The Seven Deadly Sins of Proposal Writing

A recent article talked about schools that are improving students' test scores by "teaching the test." In other words, they're showing them exactly what to do and what to avoid in order to get better scores on standardized tests.

There's some logic to that approach. Knowing the biggest problems in advance can help a person avoid them. So that's what this attachment is about. It describes the "seven deadly sins" of proposal writing. The biggest mistakes people make. I hope that by making you aware of them I can help you avoid them.

Clients will judge you in part by the quality of your sales proposal. It may be subconscious, but they look at your proposal for indications of your ability to handle a project professionally.

Here are the seven most common mistakes that can destroy your client's opinion.

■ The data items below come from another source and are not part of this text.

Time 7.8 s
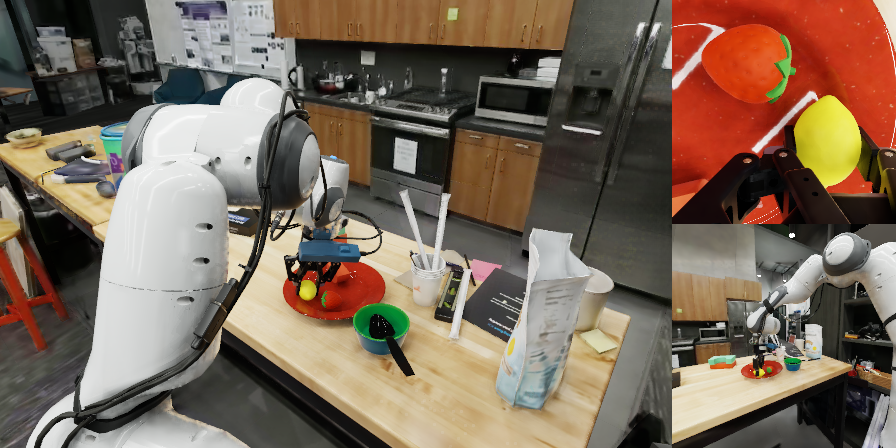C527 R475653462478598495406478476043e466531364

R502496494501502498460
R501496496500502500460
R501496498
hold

It's time to confess: Are your proposals committing any of these sins? Put a mental check mark next to the ones you think might apply to you.

  • Fail to focus on the client's business problems
  • No persuasive structure
  • Full of jargon, making them difficult to understand
  • Too long, overly detailed, too technical, disorganized
  • Inconsistent in appearance, content, or pricing
  • Inaccurate or incomplete information
  • Credibility killers--misspellings, grammar mistakes, etc.

Some sins are worse than others. If you checked either of the first two, your proposals are in serious trouble. Next time we'll talk about how to identify the client's business problems, and the message after that will discuss persuasive structure.

The third, fourth, and fifth sins are not quite as serious, but they will probably make it difficult for the customer to understand your message. The customer may "tune out" of the document, start skimming and skipping and flipping pages. An inconsistent format or contradictions in content or pricing causes additional confusion and raises doubt in the customer's mind.

Inaccurate or incomplete information can result in bad, unprofitable business. One telecommunication firm found that sales people were building proposals with information drawn from "orphaned" Web sites and databases. In fact, they were offering proposals for products and services that didn't even exist any more!

The last sin is a basic one and the main damage it does is to your credibility. Misspelled words, errors in grammar or punctuation, typos, and similar errors may not change the meaning of what you say, but they will definitely undercut your professionalism in saying it.